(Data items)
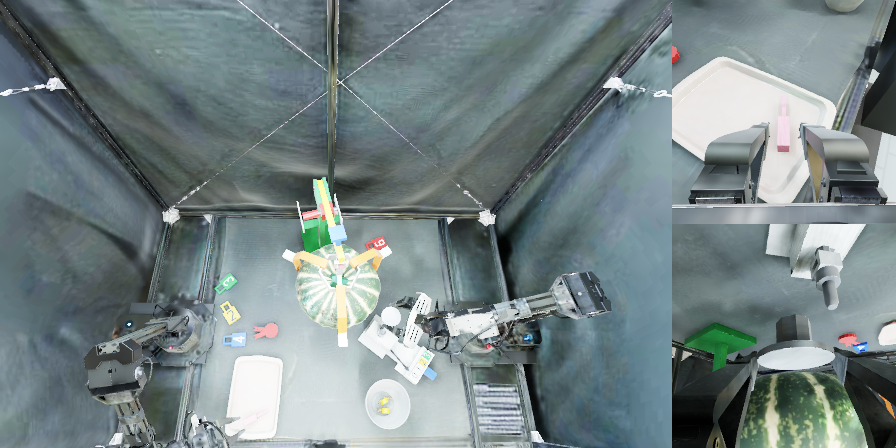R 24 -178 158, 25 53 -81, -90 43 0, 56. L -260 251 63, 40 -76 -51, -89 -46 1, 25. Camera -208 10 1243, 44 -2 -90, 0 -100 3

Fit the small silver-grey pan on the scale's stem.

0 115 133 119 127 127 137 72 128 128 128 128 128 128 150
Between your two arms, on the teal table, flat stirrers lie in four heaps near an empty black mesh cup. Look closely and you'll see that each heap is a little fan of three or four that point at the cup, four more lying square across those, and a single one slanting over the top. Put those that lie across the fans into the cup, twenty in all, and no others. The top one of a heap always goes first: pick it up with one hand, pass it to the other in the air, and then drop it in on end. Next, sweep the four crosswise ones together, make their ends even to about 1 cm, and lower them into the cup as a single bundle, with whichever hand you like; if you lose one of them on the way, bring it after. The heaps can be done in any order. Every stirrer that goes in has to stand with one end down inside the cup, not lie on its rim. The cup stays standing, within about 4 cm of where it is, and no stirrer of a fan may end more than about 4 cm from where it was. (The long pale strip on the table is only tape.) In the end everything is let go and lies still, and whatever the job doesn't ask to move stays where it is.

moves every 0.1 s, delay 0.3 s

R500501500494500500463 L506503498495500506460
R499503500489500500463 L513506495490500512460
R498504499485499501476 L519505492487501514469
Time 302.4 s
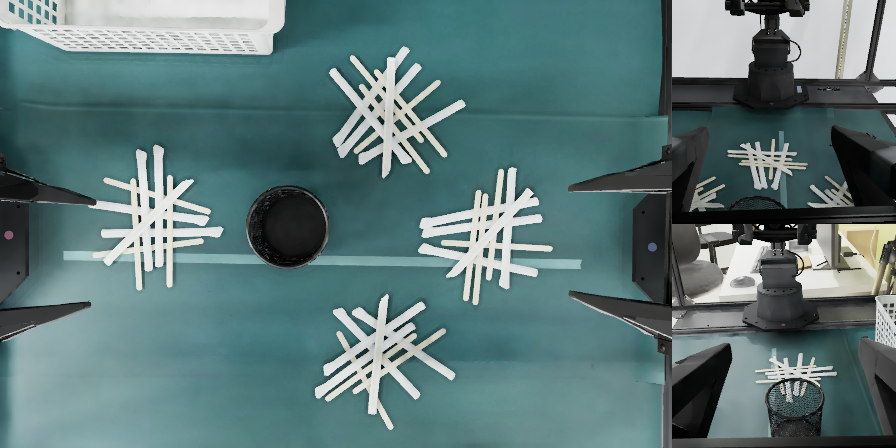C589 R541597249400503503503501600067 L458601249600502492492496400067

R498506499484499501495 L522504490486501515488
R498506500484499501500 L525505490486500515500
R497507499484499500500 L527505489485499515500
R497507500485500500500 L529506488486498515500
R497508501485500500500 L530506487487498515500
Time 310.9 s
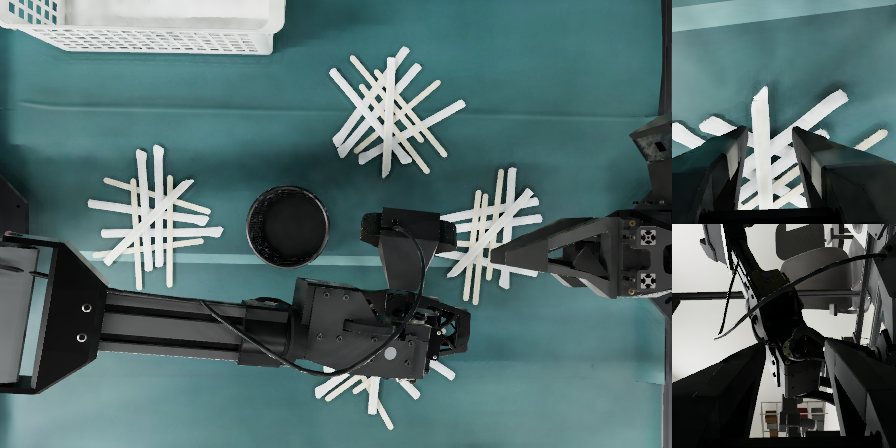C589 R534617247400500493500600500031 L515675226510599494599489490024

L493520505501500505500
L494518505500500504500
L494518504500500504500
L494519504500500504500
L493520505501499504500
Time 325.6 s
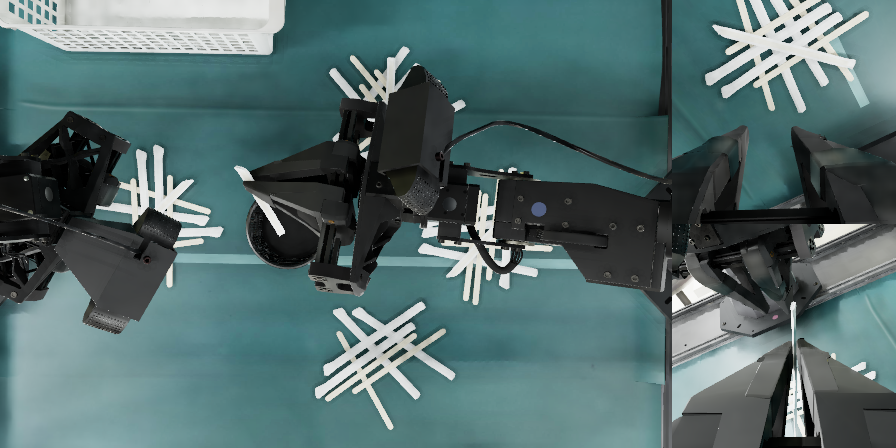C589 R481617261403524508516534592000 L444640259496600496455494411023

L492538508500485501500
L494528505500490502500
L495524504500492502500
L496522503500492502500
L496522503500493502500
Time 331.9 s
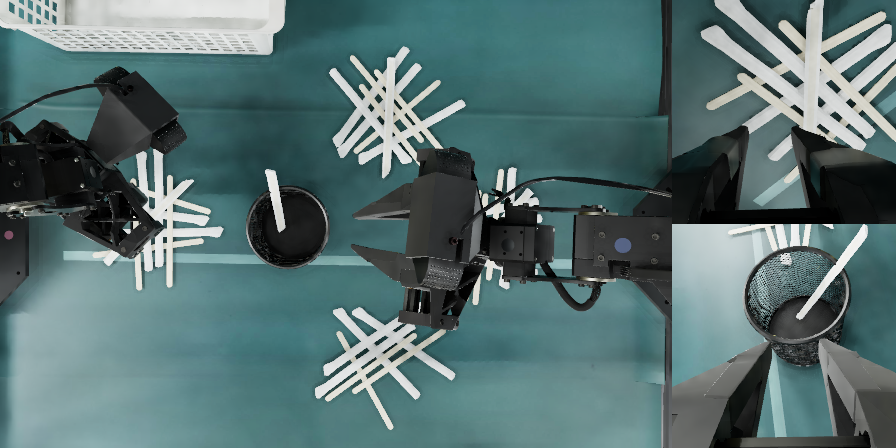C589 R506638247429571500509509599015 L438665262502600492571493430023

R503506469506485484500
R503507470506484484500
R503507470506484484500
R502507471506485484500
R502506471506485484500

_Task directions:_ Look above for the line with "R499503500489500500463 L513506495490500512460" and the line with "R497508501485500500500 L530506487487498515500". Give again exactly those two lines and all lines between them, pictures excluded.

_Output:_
R499503500489500500463 L513506495490500512460
R498504499485499501476 L519505492487501514469
Time 302.4 s
C589 R541597249400503503503501600067 L458601249600502492492496400067

R498506499484499501495 L522504490486501515488
R498506500484499501500 L525505490486500515500
R497507499484499500500 L527505489485499515500
R497507500485500500500 L529506488486498515500
R497508501485500500500 L530506487487498515500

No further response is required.